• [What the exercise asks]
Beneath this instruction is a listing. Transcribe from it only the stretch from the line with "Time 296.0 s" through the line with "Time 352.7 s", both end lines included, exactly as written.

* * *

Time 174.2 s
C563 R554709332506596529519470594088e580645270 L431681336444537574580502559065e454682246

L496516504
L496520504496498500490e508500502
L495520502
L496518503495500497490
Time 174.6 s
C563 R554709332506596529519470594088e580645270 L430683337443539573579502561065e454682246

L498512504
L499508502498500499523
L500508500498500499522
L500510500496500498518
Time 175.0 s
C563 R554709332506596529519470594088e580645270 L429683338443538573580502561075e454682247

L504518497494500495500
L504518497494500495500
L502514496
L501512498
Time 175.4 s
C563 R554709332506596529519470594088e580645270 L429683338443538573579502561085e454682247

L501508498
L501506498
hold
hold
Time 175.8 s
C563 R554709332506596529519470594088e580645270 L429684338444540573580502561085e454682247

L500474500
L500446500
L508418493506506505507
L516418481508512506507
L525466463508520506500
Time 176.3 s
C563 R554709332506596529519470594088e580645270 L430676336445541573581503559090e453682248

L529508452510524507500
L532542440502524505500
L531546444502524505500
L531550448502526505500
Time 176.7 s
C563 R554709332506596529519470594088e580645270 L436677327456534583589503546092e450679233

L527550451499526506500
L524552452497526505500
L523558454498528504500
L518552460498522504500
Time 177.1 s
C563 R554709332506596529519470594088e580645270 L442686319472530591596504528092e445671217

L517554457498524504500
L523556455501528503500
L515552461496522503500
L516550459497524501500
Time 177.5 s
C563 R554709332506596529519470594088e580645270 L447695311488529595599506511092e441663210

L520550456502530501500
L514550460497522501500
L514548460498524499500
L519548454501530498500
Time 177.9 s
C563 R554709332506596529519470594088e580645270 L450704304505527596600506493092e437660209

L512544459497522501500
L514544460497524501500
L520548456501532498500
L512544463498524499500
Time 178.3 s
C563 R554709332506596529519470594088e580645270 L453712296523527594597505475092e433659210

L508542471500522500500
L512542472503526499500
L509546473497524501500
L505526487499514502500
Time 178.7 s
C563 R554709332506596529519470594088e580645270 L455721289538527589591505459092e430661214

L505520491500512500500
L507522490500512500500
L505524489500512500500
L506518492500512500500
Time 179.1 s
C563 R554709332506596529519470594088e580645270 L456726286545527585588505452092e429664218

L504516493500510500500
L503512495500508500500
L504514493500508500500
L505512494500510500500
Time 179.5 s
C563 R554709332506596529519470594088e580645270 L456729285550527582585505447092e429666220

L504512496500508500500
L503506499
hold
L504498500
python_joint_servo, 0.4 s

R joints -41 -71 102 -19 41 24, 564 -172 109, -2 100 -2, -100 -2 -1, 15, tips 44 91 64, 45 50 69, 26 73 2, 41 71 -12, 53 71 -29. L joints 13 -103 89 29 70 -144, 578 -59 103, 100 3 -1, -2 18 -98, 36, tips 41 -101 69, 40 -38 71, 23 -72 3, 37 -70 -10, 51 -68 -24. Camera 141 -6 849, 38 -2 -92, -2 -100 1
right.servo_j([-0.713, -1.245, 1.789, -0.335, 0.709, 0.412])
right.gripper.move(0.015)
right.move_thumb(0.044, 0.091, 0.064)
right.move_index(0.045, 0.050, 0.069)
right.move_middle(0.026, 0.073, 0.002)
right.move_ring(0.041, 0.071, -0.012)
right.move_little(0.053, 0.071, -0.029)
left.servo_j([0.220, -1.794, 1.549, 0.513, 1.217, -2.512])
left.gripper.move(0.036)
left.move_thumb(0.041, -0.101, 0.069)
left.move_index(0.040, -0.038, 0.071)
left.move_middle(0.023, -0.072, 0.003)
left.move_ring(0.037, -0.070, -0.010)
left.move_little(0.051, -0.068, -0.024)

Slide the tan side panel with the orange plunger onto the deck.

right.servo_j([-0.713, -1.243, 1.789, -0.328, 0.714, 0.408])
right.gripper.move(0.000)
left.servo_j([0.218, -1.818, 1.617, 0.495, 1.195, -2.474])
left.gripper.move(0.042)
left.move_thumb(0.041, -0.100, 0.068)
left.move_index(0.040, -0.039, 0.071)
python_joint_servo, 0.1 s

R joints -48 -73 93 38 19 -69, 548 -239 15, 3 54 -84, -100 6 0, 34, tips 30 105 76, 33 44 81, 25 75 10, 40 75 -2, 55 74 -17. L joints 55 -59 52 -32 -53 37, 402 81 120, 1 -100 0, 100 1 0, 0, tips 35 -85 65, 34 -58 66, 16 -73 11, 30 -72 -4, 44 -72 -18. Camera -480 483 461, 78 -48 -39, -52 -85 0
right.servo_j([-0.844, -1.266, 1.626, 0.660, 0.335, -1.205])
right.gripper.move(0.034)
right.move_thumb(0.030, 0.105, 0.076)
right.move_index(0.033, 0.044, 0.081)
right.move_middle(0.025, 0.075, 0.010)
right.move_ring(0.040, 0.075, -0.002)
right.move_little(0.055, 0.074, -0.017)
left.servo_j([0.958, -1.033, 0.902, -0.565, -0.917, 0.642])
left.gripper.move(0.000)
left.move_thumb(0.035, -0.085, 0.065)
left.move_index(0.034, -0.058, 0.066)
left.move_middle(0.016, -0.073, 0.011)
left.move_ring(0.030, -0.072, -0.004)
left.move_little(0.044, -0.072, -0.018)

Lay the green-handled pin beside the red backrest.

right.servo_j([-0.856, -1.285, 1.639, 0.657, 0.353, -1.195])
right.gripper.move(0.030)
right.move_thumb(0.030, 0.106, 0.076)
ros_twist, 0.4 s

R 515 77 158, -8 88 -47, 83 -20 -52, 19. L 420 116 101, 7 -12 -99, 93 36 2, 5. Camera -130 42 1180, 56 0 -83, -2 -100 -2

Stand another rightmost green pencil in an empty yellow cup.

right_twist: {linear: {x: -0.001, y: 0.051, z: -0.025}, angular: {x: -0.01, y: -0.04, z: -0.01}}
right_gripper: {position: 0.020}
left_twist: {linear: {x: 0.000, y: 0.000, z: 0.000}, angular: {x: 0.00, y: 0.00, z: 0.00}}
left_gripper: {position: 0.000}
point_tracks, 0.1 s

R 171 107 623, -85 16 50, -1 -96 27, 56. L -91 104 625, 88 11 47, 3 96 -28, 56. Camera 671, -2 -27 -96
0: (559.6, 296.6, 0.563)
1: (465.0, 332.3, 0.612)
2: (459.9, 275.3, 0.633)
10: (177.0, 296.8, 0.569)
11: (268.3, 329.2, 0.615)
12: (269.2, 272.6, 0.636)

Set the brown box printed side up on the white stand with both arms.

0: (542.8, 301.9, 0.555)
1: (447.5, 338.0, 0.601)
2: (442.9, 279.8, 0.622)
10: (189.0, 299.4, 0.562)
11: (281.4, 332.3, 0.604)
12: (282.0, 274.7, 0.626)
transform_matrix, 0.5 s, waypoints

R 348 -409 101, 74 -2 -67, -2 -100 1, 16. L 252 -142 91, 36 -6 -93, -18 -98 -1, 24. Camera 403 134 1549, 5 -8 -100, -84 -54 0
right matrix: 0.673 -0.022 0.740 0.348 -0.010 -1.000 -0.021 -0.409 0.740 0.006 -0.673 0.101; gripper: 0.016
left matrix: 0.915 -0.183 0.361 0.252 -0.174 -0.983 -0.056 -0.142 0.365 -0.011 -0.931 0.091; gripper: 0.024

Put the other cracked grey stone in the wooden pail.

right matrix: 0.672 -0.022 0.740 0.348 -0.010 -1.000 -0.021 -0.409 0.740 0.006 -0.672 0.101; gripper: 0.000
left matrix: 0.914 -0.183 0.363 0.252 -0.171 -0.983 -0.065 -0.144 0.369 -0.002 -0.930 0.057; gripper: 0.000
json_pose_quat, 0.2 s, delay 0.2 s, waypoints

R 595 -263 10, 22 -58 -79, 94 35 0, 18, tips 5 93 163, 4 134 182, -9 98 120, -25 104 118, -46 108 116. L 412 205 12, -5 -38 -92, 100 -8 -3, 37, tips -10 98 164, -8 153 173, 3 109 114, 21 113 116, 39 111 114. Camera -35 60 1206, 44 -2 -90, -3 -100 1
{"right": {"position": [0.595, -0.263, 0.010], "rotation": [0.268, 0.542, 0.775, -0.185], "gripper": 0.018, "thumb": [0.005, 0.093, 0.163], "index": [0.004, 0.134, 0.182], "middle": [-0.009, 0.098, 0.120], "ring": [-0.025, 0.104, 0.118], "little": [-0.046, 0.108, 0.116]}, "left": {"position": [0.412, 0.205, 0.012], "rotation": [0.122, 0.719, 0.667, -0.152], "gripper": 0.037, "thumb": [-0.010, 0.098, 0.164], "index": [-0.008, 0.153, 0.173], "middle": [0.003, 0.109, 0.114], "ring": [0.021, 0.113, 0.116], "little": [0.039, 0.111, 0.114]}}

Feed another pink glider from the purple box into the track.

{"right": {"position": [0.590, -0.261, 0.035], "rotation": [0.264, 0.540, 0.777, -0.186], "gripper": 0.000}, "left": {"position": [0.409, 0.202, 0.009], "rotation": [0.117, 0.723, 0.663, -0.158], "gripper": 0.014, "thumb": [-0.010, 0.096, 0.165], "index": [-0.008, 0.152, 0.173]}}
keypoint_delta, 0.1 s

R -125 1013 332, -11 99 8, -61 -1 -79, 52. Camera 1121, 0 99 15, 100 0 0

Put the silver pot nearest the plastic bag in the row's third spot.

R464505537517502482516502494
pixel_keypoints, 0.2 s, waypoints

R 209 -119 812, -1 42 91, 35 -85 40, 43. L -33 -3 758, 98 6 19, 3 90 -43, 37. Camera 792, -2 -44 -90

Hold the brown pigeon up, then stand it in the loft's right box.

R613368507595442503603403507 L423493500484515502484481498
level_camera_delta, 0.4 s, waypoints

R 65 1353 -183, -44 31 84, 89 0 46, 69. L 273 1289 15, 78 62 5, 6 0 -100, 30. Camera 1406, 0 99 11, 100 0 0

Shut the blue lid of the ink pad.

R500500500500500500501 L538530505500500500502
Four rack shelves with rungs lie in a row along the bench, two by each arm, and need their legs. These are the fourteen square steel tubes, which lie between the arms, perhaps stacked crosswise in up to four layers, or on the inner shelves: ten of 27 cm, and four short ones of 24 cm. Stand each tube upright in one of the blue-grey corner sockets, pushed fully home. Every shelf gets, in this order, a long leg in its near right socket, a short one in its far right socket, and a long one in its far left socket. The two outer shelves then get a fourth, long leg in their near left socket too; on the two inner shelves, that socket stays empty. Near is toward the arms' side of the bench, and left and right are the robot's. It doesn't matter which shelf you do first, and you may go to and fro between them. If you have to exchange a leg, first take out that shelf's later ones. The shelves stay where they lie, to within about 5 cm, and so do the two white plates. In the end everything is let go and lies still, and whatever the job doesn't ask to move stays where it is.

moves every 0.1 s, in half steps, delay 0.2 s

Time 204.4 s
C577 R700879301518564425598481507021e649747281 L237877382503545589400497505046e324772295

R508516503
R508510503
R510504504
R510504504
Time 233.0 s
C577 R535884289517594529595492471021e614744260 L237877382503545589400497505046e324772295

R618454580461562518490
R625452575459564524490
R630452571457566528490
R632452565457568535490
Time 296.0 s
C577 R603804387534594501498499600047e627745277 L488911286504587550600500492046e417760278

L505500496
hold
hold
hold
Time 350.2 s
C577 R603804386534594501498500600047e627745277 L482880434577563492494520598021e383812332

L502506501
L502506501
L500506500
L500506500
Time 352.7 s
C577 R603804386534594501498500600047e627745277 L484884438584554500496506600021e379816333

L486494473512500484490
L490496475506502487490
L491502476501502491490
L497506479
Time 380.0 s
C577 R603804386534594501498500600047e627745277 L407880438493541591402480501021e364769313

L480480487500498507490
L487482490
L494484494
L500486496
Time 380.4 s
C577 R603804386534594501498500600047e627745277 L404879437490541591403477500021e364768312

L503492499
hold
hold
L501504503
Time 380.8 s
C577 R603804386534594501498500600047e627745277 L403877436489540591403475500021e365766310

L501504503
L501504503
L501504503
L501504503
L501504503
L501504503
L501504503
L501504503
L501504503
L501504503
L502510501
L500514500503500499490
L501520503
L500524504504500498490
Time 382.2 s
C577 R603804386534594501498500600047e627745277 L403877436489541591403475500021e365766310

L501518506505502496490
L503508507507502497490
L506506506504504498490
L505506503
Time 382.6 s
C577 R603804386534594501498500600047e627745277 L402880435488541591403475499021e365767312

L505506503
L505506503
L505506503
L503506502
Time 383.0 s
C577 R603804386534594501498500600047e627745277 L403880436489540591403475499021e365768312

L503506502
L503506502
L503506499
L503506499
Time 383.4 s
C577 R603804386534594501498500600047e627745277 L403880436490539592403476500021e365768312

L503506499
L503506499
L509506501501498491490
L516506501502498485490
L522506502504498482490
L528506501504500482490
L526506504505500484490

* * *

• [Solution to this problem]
Time 296.0 s
C577 R603804387534594501498499600047e627745277 L488911286504587550600500492046e417760278

L505500496
hold
hold
hold
Time 350.2 s
C577 R603804386534594501498500600047e627745277 L482880434577563492494520598021e383812332

L502506501
L502506501
L500506500
L500506500
Time 352.7 s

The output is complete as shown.